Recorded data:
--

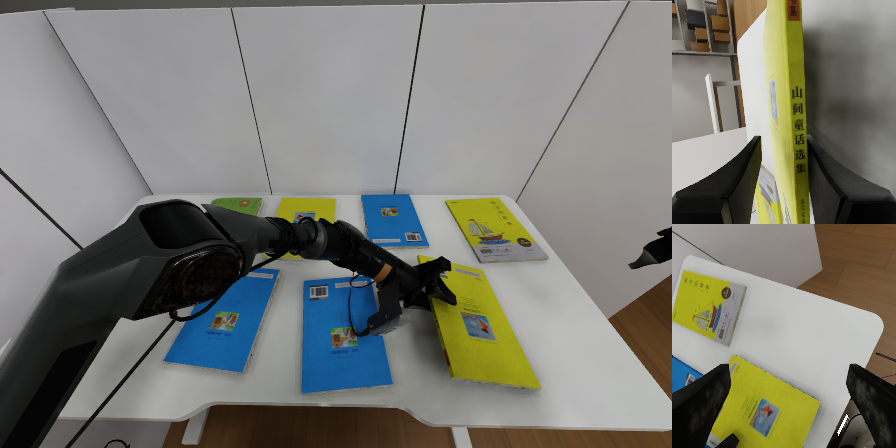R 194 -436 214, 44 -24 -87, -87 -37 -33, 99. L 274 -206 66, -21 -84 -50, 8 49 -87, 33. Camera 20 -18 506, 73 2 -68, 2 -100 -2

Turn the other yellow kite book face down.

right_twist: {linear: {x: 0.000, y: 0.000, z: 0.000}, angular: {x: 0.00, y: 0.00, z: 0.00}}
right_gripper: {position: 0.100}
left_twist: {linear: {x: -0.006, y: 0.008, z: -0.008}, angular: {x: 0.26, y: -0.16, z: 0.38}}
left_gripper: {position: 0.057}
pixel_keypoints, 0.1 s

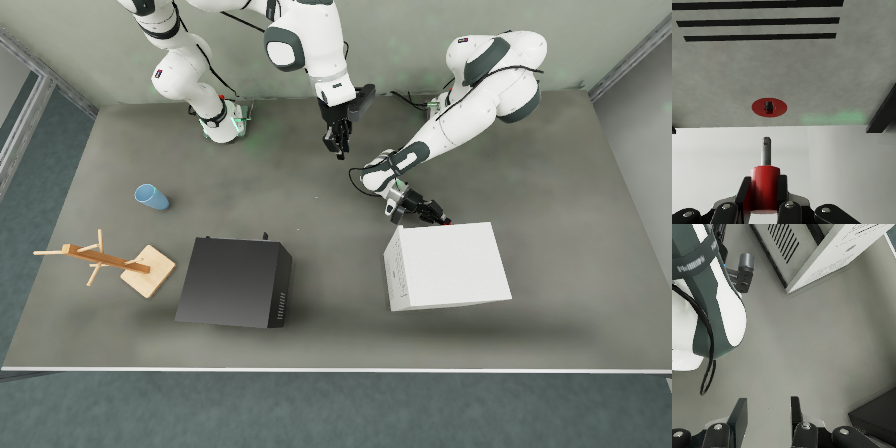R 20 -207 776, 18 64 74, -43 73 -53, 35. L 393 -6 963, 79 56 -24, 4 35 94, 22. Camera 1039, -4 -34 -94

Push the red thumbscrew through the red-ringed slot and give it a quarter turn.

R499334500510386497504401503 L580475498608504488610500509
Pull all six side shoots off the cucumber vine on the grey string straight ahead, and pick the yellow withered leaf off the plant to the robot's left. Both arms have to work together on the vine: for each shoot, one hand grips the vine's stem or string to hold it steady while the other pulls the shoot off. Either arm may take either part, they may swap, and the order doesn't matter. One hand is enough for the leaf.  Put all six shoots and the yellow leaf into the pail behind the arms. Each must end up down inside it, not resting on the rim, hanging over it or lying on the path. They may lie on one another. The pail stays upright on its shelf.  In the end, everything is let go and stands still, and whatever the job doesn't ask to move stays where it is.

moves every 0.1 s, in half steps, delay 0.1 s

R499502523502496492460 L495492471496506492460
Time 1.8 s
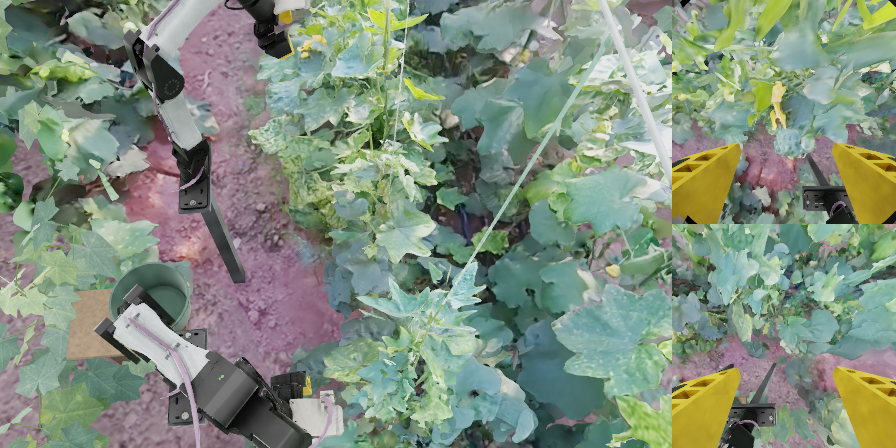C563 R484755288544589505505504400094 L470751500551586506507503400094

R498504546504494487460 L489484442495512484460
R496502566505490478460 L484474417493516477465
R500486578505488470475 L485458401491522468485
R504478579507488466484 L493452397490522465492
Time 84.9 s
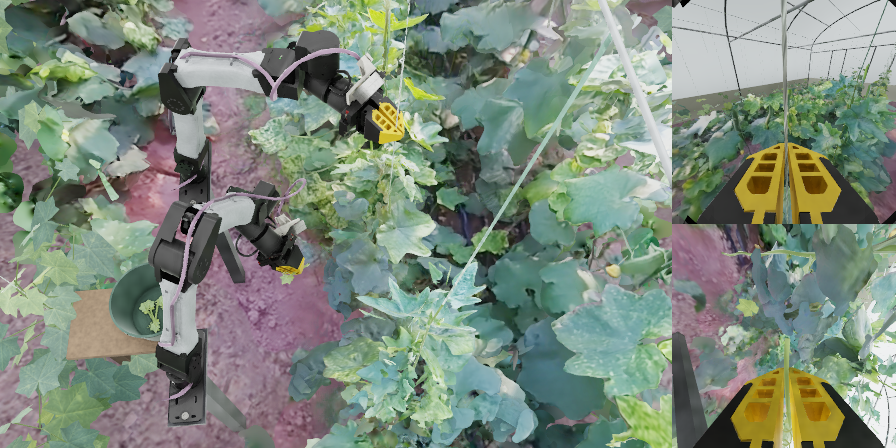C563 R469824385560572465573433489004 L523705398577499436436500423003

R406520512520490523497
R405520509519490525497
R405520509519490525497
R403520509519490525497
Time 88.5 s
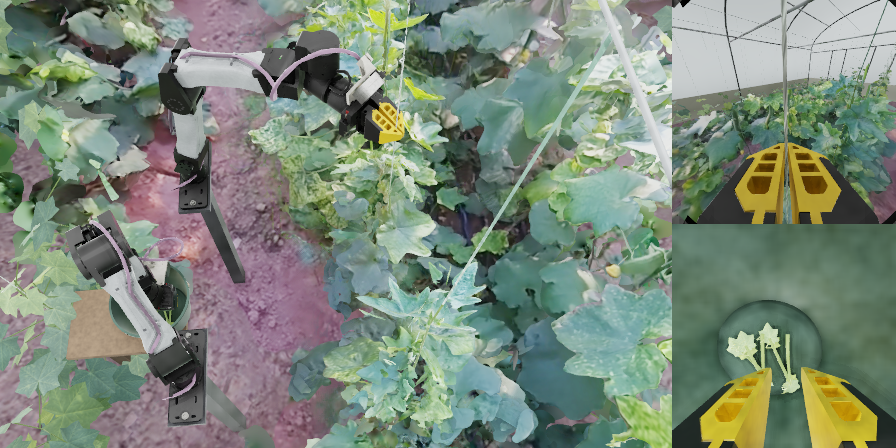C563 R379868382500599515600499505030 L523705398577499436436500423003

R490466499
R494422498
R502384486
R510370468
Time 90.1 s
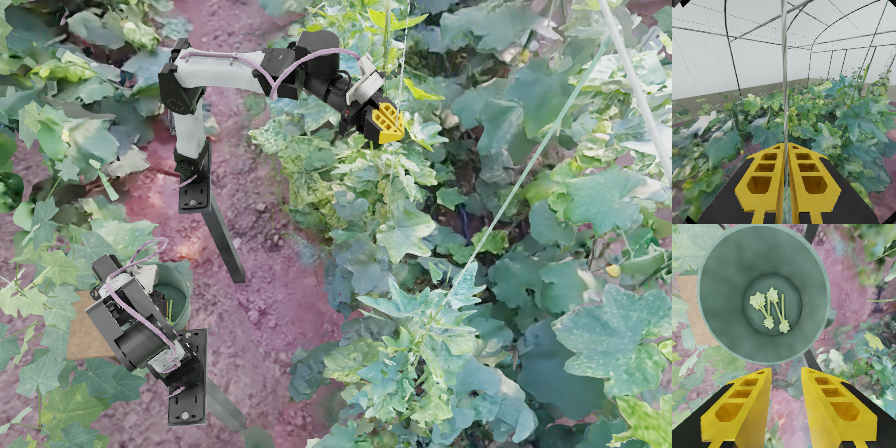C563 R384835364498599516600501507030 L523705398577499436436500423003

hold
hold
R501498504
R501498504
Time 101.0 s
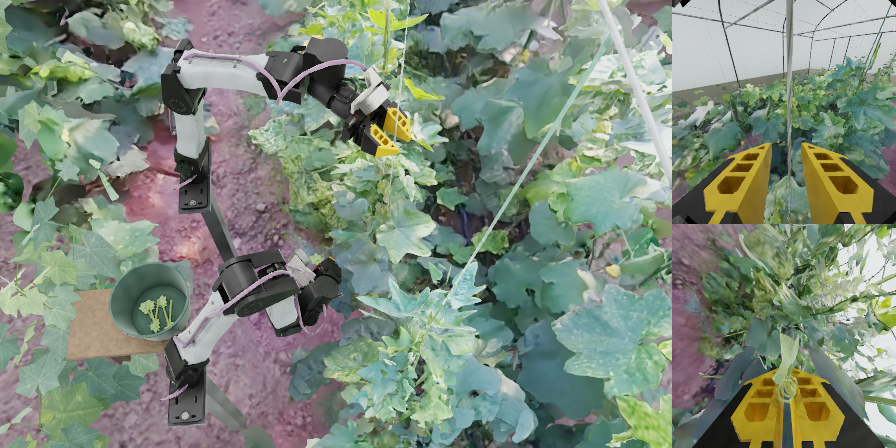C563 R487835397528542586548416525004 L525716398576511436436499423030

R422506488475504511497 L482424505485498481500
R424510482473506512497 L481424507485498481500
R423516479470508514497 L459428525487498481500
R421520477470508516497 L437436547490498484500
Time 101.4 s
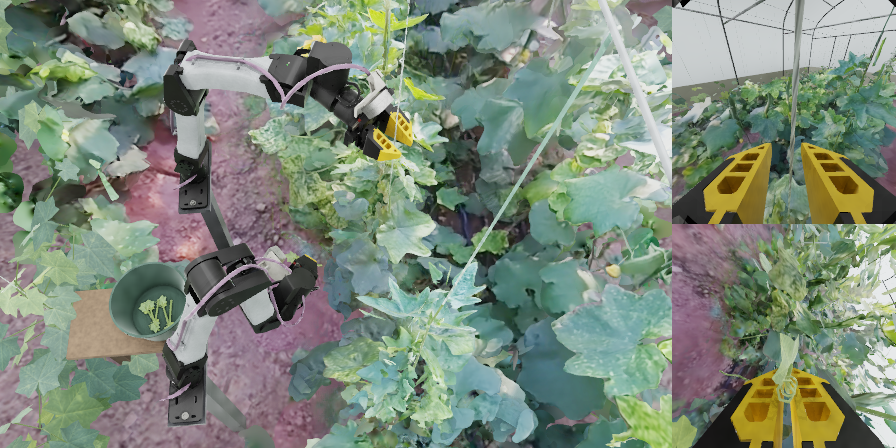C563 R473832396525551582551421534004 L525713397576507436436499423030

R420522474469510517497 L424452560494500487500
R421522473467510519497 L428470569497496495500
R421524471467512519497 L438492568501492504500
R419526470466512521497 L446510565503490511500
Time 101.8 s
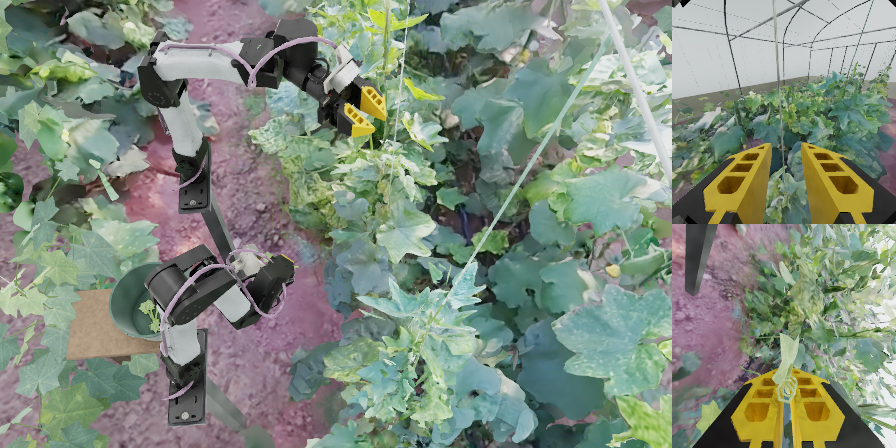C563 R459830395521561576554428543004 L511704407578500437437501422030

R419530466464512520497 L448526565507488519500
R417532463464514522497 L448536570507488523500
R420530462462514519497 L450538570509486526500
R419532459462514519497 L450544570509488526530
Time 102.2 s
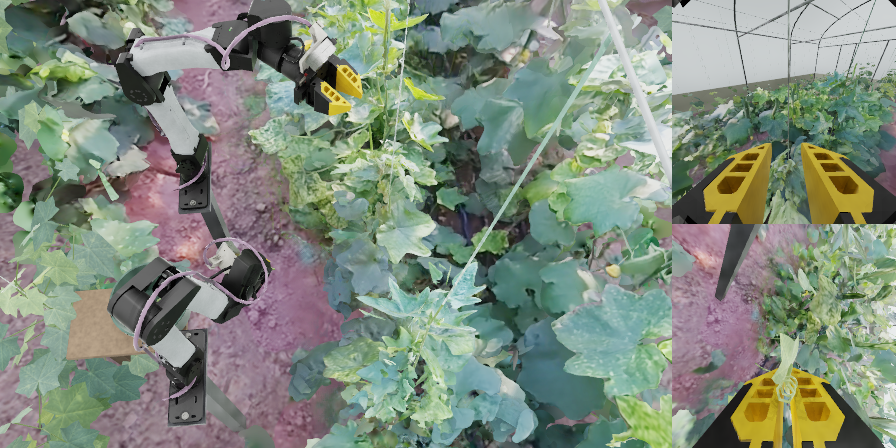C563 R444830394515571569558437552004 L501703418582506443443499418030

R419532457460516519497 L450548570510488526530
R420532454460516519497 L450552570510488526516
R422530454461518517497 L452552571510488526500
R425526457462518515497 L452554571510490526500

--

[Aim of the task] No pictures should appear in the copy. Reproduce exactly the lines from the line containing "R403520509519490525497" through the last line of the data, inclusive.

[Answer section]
R403520509519490525497
Time 88.5 s
C563 R379868382500599515600499505030 L523705398577499436436500423003

R490466499
R494422498
R502384486
R510370468
Time 90.1 s
C563 R384835364498599516600501507030 L523705398577499436436500423003

hold
hold
R501498504
R501498504
Time 101.0 s
C563 R487835397528542586548416525004 L525716398576511436436499423030

R422506488475504511497 L482424505485498481500
R424510482473506512497 L481424507485498481500
R423516479470508514497 L459428525487498481500
R421520477470508516497 L437436547490498484500
Time 101.4 s
C563 R473832396525551582551421534004 L525713397576507436436499423030

R420522474469510517497 L424452560494500487500
R421522473467510519497 L428470569497496495500
R421524471467512519497 L438492568501492504500
R419526470466512521497 L446510565503490511500
Time 101.8 s
C563 R459830395521561576554428543004 L511704407578500437437501422030

R419530466464512520497 L448526565507488519500
R417532463464514522497 L448536570507488523500
R420530462462514519497 L450538570509486526500
R419532459462514519497 L450544570509488526530
Time 102.2 s
C563 R444830394515571569558437552004 L501703418582506443443499418030

R419532457460516519497 L450548570510488526530
R420532454460516519497 L450552570510488526516
R422530454461518517497 L452552571510488526500
R425526457462518515497 L452554571510490526500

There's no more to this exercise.